Perusahaan tersebut mengatakan Line TV beroperasi pada server dan sistem keamanan informasi yang terpisah dari aplikasi pesan Line, serta menambahkan bahwa insiden tersebut tidak memengaruhi Line atau layanan terkait, termasuk operasi dan keamanan data pengguna.
Choco Media Entertainment Co., penyedia layanan resmi untuk Line TV, mengatakan pada Kamis (6/2) bahwa mereka menemukan pada 26 Januari bahwa sebagian data pengguna mereka telah diakses tanpa otorisasi dari 24-26 Januari.
Data yang bocor mungkin mencakup kartu identitas, alamat surel, nomor telepon, kata sandi, alamat terenkripsi, tanggal lahir, nama panggilan, foto profil, dan catatan pesanan pengguna, tambah perusahaan tersebut.
Choco Media Entertainment menegaskan bahwa tidak ada informasi keuangan, seperti detail rekening bank atau kartu kredit, yang terdampak.

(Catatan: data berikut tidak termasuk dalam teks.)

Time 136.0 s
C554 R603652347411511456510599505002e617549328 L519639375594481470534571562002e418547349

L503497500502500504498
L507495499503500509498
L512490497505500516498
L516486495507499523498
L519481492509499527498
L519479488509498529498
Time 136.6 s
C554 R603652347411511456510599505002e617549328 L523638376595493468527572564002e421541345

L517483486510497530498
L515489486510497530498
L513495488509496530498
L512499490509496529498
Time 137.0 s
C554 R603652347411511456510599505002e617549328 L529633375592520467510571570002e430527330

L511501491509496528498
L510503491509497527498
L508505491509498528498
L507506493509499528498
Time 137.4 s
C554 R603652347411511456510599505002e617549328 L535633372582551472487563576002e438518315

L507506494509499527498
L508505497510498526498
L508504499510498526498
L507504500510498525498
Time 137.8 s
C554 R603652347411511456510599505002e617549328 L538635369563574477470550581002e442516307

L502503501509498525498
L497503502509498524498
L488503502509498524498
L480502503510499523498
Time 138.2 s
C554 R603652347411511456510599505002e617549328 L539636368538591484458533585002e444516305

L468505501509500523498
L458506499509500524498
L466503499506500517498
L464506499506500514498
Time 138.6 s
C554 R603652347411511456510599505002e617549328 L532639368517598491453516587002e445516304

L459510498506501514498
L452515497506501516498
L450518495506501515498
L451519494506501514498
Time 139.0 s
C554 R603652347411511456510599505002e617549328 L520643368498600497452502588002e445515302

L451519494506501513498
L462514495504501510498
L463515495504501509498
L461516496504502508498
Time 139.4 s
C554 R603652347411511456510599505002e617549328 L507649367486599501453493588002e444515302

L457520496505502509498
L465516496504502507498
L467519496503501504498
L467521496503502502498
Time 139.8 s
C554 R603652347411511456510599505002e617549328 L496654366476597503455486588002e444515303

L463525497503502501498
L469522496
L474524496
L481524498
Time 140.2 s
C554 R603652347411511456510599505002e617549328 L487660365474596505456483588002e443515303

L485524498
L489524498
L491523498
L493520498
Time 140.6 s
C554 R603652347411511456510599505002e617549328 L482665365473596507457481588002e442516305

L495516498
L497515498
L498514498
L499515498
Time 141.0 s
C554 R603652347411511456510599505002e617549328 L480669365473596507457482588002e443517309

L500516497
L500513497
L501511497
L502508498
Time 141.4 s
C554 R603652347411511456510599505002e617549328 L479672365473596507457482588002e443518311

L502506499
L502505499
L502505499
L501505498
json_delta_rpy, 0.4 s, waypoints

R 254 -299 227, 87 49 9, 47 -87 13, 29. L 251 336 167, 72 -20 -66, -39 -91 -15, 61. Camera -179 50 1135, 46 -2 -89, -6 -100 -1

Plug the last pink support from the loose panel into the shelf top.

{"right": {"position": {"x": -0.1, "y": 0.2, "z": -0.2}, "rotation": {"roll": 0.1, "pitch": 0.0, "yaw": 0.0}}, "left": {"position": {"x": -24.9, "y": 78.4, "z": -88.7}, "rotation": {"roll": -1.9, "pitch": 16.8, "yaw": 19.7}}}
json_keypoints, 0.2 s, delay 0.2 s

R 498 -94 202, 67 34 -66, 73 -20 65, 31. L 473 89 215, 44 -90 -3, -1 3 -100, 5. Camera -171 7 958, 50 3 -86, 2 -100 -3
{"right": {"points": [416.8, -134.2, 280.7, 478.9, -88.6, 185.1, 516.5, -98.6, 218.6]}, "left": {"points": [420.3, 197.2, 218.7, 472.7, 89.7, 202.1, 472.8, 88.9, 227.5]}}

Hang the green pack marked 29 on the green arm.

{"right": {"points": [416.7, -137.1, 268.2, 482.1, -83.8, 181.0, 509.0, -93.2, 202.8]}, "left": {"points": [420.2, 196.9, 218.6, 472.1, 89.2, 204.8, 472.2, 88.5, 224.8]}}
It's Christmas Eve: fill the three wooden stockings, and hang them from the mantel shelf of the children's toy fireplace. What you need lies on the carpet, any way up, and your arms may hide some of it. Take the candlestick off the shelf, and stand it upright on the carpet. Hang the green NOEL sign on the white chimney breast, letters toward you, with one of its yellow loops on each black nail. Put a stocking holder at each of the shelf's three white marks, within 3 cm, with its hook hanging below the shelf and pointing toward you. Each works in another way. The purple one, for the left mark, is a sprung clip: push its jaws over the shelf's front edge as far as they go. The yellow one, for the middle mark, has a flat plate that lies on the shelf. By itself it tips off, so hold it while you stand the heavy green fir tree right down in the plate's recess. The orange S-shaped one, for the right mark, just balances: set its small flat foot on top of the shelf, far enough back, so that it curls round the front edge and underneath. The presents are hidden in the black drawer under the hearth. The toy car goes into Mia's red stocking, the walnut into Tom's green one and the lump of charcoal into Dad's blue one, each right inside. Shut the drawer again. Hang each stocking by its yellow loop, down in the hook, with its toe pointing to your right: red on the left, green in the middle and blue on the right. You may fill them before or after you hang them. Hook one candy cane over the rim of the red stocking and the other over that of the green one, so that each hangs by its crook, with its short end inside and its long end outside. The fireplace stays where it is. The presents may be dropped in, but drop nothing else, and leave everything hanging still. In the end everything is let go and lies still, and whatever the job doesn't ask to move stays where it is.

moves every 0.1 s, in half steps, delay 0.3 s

Sebagai kompensasi, perusahaan mengatakan pengguna Line TV gratis yang mendaftar sebelum hari Kamis akan menerima kode yang memberikan akses gratis selama 14 hari ke semua konten di platform. Pengguna naratama akan menerima dua kode akses gratis selama 30 hari.
Perusahaan mencatat bahwa mereka mengaktifkan langkah-langkah respons darurat tingkat tertinggi setelah menemukan pelanggaran tersebut dan telah memberi tahu pihak berwenang sesuai dengan hukum.
Ditambahkan bahwa kerentanan sistem telah diperbaiki dan mereka telah bekerja sama dengan perusahaan keamanan siber profesional untuk memperkuat perlindungan data dan menilai potensi risiko tambahan.